When her kiss again breathes heat into my mouth, a new hunger takes hold of me. Sliding down, I brush my nose through the pillow of hair and nuzzle her tender flesh. Salt and sweat stir my blood with a scent I crave but can never truly remember. Content to lick and tease her clitoris, I lay between her legs for almost an hour before she comes in my mouth, slowly, like honey spreading. Her back arches, and she cries my name. Her legs and hips tense with each convulsive wave. Later, as I watch sweat trickle down her cheek, I wonder just how science could claim what was so obviously untrue.

Fresh from their success at demystifying desire, men of the twenty-first century began to praise unbelief as a virtue, as if science had liberated their minds, when it had merely unburdened their consciences. Science made other classes of outsiders vanish, too, like the darker races and the poor. Their utopian moment was brief, however, because the world that remained after the last ghettos disappeared disintegrated rapidly into chaos. After men had no outcasts left to unite against, no victims to certify their victory, everyone became a potential enemy, and competition became deadly. Violence erupted everywhere.

Decades of war followed, and savagery nearly eclipsed civilization altogether before men found a way to bond again. They resurrected a common enemy, an ancient group whose exclusion could transfigure their radical violence into righteousness and give them back their religion. They took away our economic freedom and our reproductive freedom and our physical freedom because they needed their vitality to build personal futures with our bodies. Lawless violence was a less appealing prospect than organized violence.

The afternoon ends too quickly. Our love must make way again for husbands and children. Feeling torn open, I shut my eyes against the sting of tears.
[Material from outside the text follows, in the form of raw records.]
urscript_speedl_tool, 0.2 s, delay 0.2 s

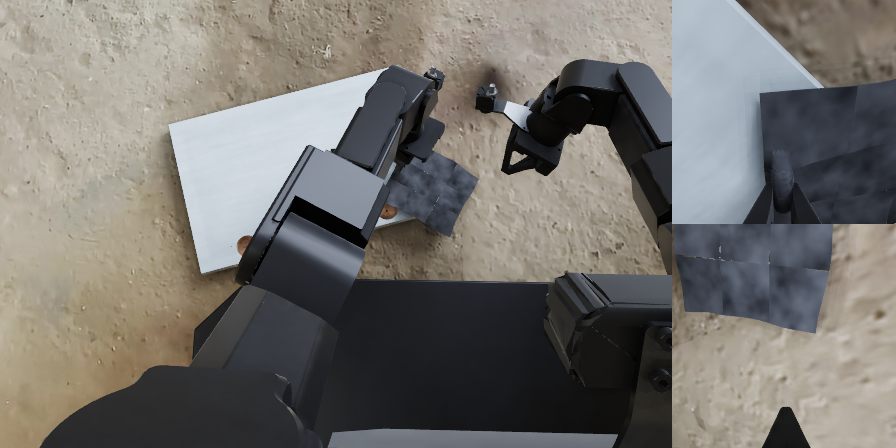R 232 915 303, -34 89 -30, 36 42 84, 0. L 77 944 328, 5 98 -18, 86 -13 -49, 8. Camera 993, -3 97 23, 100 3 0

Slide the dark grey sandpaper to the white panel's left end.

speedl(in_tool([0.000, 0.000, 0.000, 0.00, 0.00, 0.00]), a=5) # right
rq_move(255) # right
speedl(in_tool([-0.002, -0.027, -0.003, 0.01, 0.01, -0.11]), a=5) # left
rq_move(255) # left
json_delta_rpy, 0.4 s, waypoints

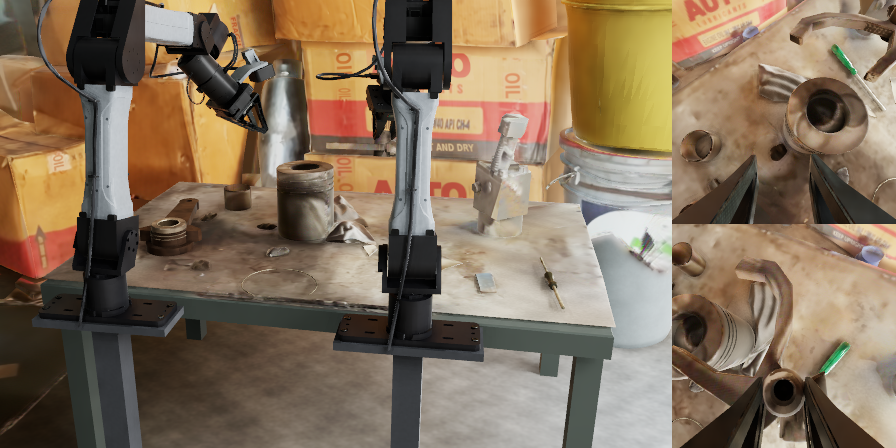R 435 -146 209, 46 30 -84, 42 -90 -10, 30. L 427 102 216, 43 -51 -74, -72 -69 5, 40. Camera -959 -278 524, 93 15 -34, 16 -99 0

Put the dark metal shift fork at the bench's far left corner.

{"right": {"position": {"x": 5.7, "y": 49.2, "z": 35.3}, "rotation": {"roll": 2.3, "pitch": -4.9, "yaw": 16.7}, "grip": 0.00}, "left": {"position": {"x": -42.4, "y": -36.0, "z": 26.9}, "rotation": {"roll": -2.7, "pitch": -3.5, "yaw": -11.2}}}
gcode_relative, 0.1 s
She holds me against her chest, comforting me with her steady heartbeat. My heart aches because my faith is a woman’s faith, one that doesn’t translate the words of men but scenes of grace lived out by those tossed from heaven into a dark and empty sky. I know God doesn’t require a victim. Only men do, because they don’t realize the one sacrifice that counts is their own.
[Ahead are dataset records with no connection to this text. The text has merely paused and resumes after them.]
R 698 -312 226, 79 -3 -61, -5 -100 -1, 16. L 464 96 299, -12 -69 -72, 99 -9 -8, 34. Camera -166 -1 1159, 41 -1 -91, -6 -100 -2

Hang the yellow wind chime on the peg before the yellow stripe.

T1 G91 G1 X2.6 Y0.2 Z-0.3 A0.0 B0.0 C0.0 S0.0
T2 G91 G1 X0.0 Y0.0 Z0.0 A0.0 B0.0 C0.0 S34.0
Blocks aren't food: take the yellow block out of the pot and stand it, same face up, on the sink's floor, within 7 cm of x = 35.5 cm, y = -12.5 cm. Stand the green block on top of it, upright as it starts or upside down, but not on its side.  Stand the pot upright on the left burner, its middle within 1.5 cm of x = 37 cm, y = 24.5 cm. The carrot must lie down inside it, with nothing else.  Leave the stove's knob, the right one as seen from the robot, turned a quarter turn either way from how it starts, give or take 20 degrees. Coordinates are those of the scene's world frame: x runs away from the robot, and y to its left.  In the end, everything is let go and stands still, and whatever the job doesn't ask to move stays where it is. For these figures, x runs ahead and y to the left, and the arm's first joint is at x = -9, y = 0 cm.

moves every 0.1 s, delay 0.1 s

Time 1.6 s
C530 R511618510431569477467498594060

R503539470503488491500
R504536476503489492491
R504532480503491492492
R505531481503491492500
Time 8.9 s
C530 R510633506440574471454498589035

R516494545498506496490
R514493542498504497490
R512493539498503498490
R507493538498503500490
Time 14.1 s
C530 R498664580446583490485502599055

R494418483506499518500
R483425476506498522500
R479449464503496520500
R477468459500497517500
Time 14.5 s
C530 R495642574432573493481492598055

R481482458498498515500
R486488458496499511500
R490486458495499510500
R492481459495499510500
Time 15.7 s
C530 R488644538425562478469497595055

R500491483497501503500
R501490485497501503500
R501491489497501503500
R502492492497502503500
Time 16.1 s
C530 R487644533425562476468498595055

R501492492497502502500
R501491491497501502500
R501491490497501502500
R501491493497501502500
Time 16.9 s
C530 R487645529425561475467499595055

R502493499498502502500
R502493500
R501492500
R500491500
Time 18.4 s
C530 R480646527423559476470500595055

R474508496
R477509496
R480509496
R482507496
She chastises my attempt at romantic penitence and calls me decadent, and she’s right, but I tell her that those who refuse healing remain blind. Her psychomachy seems like an artifact from another age, when people could legitimize their desire only by denying it was a choice. I have no such conflict, for my body and soul blissfully embrace each other, if only in her presence, for she is blessed among women. She is benediction.